Situações específicas exigem análise individualizada. Gestantes, dirigentes sindicais e empregados acidentados podem ter estabilidade que se projeta no período do aviso indenizado. Já o pedido de demissão seguido de dispensa da empresa quanto ao cumprimento gera efeitos próprios sobre a data de baixa e o saque do FGTS. Cada detalhe muda o resultado, e conferir esses pontos antes de assinar a rescisão faz diferença real.

Perguntas Frequentes

O aviso prévio proporcional também vale quando eu peço demissão?

O prazo mínimo de trinta dias vale nas duas situações. Os dias proporcionais adicionais, porém, são reconhecidos pela maioria das decisões trabalhistas como direito do empregado quando a empresa dispensa. Quando é você quem pede demissão, o entendimento predominante é o de que basta cumprir ou indenizar os trinta dias de base, sem os acréscimos de três dias por ano.

Posso trabalhar em outro emprego durante o aviso indenizado?

Sim. No aviso indenizado o contrato é encerrado imediatamente, então você fica livre para assumir nova ocupação desde já, mesmo que o período do aviso continue sendo projetado no seu tempo de serviço para fins de férias e décimo terceiro. No aviso trabalhado a situação é diferente, porque o vínculo permanece ativo até o último dia do prazo.

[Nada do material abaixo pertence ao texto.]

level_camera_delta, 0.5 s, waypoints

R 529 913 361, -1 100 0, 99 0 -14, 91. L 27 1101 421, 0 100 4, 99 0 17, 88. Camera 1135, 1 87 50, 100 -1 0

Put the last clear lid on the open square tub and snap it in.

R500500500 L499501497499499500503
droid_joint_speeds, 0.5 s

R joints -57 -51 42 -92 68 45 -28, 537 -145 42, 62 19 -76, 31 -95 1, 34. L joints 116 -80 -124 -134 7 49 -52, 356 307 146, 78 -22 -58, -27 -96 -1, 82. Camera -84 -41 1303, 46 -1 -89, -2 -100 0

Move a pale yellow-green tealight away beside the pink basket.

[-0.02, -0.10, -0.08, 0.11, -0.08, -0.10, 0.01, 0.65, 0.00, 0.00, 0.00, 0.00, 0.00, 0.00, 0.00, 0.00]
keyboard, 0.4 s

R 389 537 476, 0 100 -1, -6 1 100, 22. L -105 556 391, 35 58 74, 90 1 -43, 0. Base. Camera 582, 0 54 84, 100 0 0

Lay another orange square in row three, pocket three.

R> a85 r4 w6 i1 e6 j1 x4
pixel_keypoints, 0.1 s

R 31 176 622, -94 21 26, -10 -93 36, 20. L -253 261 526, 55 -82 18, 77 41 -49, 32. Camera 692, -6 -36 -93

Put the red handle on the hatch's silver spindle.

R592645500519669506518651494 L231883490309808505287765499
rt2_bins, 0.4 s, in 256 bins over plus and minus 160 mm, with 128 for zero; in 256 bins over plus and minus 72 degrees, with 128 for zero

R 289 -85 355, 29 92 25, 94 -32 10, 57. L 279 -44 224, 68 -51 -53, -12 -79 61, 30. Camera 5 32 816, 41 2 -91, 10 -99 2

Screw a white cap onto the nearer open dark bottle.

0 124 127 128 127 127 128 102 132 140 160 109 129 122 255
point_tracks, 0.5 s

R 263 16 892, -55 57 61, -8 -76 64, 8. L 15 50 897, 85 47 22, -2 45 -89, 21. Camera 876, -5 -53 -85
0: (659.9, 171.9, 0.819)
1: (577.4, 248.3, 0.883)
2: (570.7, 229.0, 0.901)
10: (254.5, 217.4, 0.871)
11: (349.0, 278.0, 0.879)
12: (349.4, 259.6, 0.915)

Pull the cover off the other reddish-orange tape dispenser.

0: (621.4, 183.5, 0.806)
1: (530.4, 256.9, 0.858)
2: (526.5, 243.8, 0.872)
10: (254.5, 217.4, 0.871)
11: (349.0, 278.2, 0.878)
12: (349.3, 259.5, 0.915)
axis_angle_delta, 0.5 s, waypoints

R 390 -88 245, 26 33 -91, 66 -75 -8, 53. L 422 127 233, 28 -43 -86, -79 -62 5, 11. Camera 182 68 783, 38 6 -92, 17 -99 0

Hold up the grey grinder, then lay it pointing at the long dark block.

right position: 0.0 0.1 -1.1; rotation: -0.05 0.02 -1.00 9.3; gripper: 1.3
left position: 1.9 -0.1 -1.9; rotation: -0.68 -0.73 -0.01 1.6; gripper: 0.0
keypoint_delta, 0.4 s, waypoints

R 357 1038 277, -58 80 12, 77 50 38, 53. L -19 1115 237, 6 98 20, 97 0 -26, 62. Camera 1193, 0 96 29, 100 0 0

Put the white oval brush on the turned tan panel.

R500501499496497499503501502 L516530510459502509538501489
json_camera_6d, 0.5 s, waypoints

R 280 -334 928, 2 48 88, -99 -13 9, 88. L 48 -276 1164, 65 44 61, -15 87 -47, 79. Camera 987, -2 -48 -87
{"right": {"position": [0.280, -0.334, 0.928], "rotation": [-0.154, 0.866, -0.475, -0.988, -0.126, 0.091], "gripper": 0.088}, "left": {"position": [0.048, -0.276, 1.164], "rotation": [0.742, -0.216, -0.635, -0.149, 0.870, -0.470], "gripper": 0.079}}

A empresa pode me obrigar a cumprir o aviso trabalhando, mesmo com muitos anos de casa?

A empresa pode optar pelo aviso trabalhado, e o empregado, em regra, deve cumpri-lo. Como compensação, você tem direito à redução de jornada, escolhendo entre duas horas a menos por dia ou sete dias de folga ao final, sem desconto no salário. Se essa redução não for respeitada, o período trabalhado pode ser tratado como não cumprido e gerar valor adicional na rescisão.

As informações deste artigo são de caráter informativo e não substituem a consulta a um advogado especializado. Cada caso possui particularidades que exigem análise individualizada.